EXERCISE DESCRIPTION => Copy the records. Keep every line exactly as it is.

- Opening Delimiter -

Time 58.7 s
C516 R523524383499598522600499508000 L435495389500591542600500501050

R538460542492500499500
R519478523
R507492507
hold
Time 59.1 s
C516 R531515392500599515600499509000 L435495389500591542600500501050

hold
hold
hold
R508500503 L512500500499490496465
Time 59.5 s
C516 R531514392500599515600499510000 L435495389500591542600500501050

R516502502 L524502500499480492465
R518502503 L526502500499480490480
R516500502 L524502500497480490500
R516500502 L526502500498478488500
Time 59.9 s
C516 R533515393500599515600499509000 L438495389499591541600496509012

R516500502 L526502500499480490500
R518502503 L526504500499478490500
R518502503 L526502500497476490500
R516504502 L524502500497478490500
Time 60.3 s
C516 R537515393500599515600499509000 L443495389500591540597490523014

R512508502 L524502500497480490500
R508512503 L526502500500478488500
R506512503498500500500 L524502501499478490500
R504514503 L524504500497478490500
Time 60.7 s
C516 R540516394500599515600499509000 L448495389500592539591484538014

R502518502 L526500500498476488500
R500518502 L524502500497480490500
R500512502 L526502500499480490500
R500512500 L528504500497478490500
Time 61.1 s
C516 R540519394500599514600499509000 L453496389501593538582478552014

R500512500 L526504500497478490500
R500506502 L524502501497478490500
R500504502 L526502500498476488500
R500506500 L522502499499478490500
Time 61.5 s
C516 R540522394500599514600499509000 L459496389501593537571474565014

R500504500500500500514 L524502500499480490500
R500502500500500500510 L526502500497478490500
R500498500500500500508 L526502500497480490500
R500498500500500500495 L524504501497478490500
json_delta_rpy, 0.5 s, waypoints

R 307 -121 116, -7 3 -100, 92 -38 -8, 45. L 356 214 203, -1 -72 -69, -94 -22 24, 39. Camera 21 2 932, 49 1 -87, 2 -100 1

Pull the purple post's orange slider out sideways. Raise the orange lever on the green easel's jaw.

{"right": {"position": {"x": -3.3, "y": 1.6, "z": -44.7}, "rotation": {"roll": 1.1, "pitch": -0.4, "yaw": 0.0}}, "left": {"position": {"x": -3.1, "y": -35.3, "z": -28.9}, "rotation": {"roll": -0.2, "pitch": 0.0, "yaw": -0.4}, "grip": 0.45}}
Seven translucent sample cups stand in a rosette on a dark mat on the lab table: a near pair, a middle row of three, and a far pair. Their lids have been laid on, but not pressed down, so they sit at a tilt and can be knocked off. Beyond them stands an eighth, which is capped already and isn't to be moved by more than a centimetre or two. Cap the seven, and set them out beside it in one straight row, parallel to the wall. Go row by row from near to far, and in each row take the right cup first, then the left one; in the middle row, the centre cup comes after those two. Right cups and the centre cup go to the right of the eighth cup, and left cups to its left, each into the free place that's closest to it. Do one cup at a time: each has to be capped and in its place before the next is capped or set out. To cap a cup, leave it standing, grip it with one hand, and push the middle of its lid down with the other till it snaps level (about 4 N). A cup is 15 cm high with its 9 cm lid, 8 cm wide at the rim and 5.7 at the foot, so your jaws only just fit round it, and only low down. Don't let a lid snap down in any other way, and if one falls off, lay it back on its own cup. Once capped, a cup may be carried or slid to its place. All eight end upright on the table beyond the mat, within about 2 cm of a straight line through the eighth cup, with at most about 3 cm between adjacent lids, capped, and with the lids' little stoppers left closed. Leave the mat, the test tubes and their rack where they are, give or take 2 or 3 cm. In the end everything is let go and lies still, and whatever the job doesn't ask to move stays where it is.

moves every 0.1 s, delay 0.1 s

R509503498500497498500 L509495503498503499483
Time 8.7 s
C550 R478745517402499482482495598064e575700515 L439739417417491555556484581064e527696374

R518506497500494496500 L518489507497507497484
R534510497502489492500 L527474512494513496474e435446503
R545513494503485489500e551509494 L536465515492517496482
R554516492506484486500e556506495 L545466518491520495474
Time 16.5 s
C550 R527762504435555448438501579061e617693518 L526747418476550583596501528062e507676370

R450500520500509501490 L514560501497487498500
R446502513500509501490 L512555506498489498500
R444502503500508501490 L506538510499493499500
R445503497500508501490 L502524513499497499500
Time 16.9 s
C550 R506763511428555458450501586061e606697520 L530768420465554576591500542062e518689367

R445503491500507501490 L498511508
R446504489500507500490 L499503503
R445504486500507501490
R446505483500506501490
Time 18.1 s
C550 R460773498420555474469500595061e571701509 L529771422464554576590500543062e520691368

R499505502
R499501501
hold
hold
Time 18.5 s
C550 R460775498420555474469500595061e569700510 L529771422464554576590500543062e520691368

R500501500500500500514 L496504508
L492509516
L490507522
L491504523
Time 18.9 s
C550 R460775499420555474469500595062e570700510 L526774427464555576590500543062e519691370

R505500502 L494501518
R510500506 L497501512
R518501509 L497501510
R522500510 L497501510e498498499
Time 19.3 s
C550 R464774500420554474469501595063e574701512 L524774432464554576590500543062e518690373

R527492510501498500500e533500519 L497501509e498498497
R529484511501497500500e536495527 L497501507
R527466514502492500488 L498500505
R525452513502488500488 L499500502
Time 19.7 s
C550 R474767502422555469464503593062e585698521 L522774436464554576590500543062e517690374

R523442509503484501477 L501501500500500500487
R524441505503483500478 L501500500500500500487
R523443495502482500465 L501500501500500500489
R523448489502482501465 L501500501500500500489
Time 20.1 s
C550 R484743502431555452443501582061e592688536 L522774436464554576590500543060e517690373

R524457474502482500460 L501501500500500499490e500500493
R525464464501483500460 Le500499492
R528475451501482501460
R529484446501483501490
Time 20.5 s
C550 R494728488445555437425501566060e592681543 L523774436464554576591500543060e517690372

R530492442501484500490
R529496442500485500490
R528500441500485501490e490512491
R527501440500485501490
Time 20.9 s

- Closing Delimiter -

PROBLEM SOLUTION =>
Time 58.7 s
C516 R523524383499598522600499508000 L435495389500591542600500501050

R538460542492500499500
R519478523
R507492507
hold
Time 59.1 s
C516 R531515392500599515600499509000 L435495389500591542600500501050

hold
hold
hold
R508500503 L512500500499490496465
Time 59.5 s
C516 R531514392500599515600499510000 L435495389500591542600500501050

R516502502 L524502500499480492465
R518502503 L526502500499480490480
R516500502 L524502500497480490500
R516500502 L526502500498478488500
Time 59.9 s
C516 R533515393500599515600499509000 L438495389499591541600496509012

R516500502 L526502500499480490500
R518502503 L526504500499478490500
R518502503 L526502500497476490500
R516504502 L524502500497478490500
Time 60.3 s
C516 R537515393500599515600499509000 L443495389500591540597490523014

R512508502 L524502500497480490500
R508512503 L526502500500478488500
R506512503498500500500 L524502501499478490500
R504514503 L524504500497478490500
Time 60.7 s
C516 R540516394500599515600499509000 L448495389500592539591484538014

R502518502 L526500500498476488500
R500518502 L524502500497480490500
R500512502 L526502500499480490500
R500512500 L528504500497478490500
Time 61.1 s
C516 R540519394500599514600499509000 L453496389501593538582478552014

R500512500 L526504500497478490500
R500506502 L524502501497478490500
R500504502 L526502500498476488500
R500506500 L522502499499478490500
Time 61.5 s
C516 R540522394500599514600499509000 L459496389501593537571474565014

R500504500500500500514 L524502500499480490500
R500502500500500500510 L526502500497478490500
R500498500500500500508 L526502500497480490500
R500498500500500500495 L524504501497478490500
json_delta_rpy, 0.5 s, waypoints

R 307 -121 116, -7 3 -100, 92 -38 -8, 45. L 356 214 203, -1 -72 -69, -94 -22 24, 39. Camera 21 2 932, 49 1 -87, 2 -100 1

Pull the purple post's orange slider out sideways. Raise the orange lever on the green easel's jaw.

{"right": {"position": {"x": -3.3, "y": 1.6, "z": -44.7}, "rotation": {"roll": 1.1, "pitch": -0.4, "yaw": 0.0}}, "left": {"position": {"x": -3.1, "y": -35.3, "z": -28.9}, "rotation": {"roll": -0.2, "pitch": 0.0, "yaw": -0.4}, "grip": 0.45}}
Seven translucent sample cups stand in a rosette on a dark mat on the lab table: a near pair, a middle row of three, and a far pair. Their lids have been laid on, but not pressed down, so they sit at a tilt and can be knocked off. Beyond them stands an eighth, which is capped already and isn't to be moved by more than a centimetre or two. Cap the seven, and set them out beside it in one straight row, parallel to the wall. Go row by row from near to far, and in each row take the right cup first, then the left one; in the middle row, the centre cup comes after those two. Right cups and the centre cup go to the right of the eighth cup, and left cups to its left, each into the free place that's closest to it. Do one cup at a time: each has to be capped and in its place before the next is capped or set out. To cap a cup, leave it standing, grip it with one hand, and push the middle of its lid down with the other till it snaps level (about 4 N). A cup is 15 cm high with its 9 cm lid, 8 cm wide at the rim and 5.7 at the foot, so your jaws only just fit round it, and only low down. Don't let a lid snap down in any other way, and if one falls off, lay it back on its own cup. Once capped, a cup may be carried or slid to its place. All eight end upright on the table beyond the mat, within about 2 cm of a straight line through the eighth cup, with at most about 3 cm between adjacent lids, capped, and with the lids' little stoppers left closed. Leave the mat, the test tubes and their rack where they are, give or take 2 or 3 cm. In the end everything is let go and lies still, and whatever the job doesn't ask to move stays where it is.

moves every 0.1 s, delay 0.1 s

R509503498500497498500 L509495503498503499483
Time 8.7 s
C550 R478745517402499482482495598064e575700515 L439739417417491555556484581064e527696374

R518506497500494496500 L518489507497507497484
R534510497502489492500 L527474512494513496474e435446503
R545513494503485489500e551509494 L536465515492517496482
R554516492506484486500e556506495 L545466518491520495474
Time 16.5 s
C550 R527762504435555448438501579061e617693518 L526747418476550583596501528062e507676370

R450500520500509501490 L514560501497487498500
R446502513500509501490 L512555506498489498500
R444502503500508501490 L506538510499493499500
R445503497500508501490 L502524513499497499500
Time 16.9 s
C550 R506763511428555458450501586061e606697520 L530768420465554576591500542062e518689367

R445503491500507501490 L498511508
R446504489500507500490 L499503503
R445504486500507501490
R446505483500506501490
Time 18.1 s
C550 R460773498420555474469500595061e571701509 L529771422464554576590500543062e520691368

R499505502
R499501501
hold
hold
Time 18.5 s
C550 R460775498420555474469500595061e569700510 L529771422464554576590500543062e520691368

R500501500500500500514 L496504508
L492509516
L490507522
L491504523
Time 18.9 s
C550 R460775499420555474469500595062e570700510 L526774427464555576590500543062e519691370

R505500502 L494501518
R510500506 L497501512
R518501509 L497501510
R522500510 L497501510e498498499
Time 19.3 s
C550 R464774500420554474469501595063e574701512 L524774432464554576590500543062e518690373

R527492510501498500500e533500519 L497501509e498498497
R529484511501497500500e536495527 L497501507
R527466514502492500488 L498500505
R525452513502488500488 L499500502
Time 19.7 s
C550 R474767502422555469464503593062e585698521 L522774436464554576590500543062e517690374

R523442509503484501477 L501501500500500500487
R524441505503483500478 L501500500500500500487
R523443495502482500465 L501500501500500500489
R523448489502482501465 L501500501500500500489
Time 20.1 s
C550 R484743502431555452443501582061e592688536 L522774436464554576590500543060e517690373

R524457474502482500460 L501501500500500499490e500500493
R525464464501483500460 Le500499492
R528475451501482501460
R529484446501483501490
Time 20.5 s
C550 R494728488445555437425501566060e592681543 L523774436464554576591500543060e517690372

R530492442501484500490
R529496442500485500490
R528500441500485501490e490512491
R527501440500485501490
Time 20.9 s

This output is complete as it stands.